Nostalgia and sensory memory
There’s part of me that also feels like maybe nostalgia is too specific of a word to encapsulate the Si’s relationship to past sensory experiences. I really like the terms “sensory memory” or “feeling-memory”—I feel like they signify something a little bit broader than nostalgia. I think at times in my life I’ve felt reactive against nostalgia, like coddling nostalgias means confining myself to stagnation and accepting that whatever I feel in the present is only a weak derivative of what I felt in the past. Like nostalgia, what I’d call sensory memory involves feeling that the sensory reality of present has a powerful resonance with feelings & senses of the past (along the lines of what was mentioned in the section about narrativism). But whereas nostalgia seems to imply valuing the present sensory reality primarily for its quality as an echo of an (often idealized) past, I think sensory memory can involve valuing the sensory present as the continuation of a living history that began in the past.
Sensory empathy
Also, whereas nostalgia generally implies fond memories, I feel like sensory memory can just as easily involve traumatic ones.

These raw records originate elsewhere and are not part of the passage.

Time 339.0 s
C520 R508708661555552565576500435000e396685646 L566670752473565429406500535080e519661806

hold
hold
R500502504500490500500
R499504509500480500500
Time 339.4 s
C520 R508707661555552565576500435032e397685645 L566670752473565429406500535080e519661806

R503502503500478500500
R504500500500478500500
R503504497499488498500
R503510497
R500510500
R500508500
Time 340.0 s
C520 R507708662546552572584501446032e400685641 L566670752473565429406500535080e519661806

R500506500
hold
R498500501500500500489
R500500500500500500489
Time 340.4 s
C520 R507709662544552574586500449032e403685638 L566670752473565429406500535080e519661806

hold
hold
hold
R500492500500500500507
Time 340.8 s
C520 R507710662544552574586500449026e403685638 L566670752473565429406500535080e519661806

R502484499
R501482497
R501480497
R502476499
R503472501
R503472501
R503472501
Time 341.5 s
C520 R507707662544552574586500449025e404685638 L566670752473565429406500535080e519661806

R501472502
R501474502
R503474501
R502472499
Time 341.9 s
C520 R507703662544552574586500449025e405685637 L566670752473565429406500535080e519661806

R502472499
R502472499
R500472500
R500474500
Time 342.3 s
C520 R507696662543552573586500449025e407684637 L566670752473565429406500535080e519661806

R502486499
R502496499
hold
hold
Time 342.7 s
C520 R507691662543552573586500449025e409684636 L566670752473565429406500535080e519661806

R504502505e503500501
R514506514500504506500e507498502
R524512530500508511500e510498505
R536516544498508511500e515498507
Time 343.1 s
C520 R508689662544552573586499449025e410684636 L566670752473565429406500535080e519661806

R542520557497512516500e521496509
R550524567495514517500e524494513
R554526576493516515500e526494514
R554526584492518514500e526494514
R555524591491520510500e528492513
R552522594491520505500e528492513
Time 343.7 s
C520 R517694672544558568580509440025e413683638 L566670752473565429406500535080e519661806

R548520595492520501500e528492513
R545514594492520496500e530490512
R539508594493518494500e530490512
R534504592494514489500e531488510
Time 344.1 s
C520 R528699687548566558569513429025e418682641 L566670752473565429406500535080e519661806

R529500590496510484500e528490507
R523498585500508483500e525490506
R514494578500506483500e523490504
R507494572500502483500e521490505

In another thread there was a discussion about Fe, Fi and empathetic responses. An example given was, if you watched someone tear their fingernail off, would you physically feel their pain. I absolutely feel intense physical discomfort in that sort of situation. This sort of sensory response can be rather excruciating, and that’s one reason I can’t stand movies with senseless gratuitous violence. However, I suspect my experience of physical discomfort in the fingernail example comes more from Si than from Fe. After all, the experience of watching such an event is evoking stored memories of similar sensory experiences I’ve had before. Ne sees the outward event, and immediately connects it to Si, which experiences it viscerally. Even if I haven’t had such an experience myself, my mind still creates an approximation of how I'd imagine it to feel.
I guess I’d call this sort of experience “sensory empathy.” It’s usually accompanied by a feeling of emotional empathy, at least to some degree. Yet I feel like there’s a bit of a qualitative difference between the somatic experience I get from seeing physical pain and the one I get from internalizing the emotional trauma I perceive in someone else. In the fingernail situation, my response would be much more sensory and probably not overly emotional. But if I were hearing a detailed account of someone losing a loved one, how I’d feel would be much more emotionally upset and not sensory in the shivery-skin crawly kind of way I’d feel with the fingernail. Anyway, I suspect that the one sort of experience is more rooted in Si, whereas the other is likely more Fe.
Old things, narrativism and material culture: process vs. product
An old lamp is not just an old lamp but a symbol of an object that permeated hundreds of houses back in the 1920s. It’s a token of a time period, but more specifically it is “the very lamp” that so-and-so touched and used. Via this literal object, there’s a direct contact with a specific narrative now gone, acting as a sort of time traveling experience.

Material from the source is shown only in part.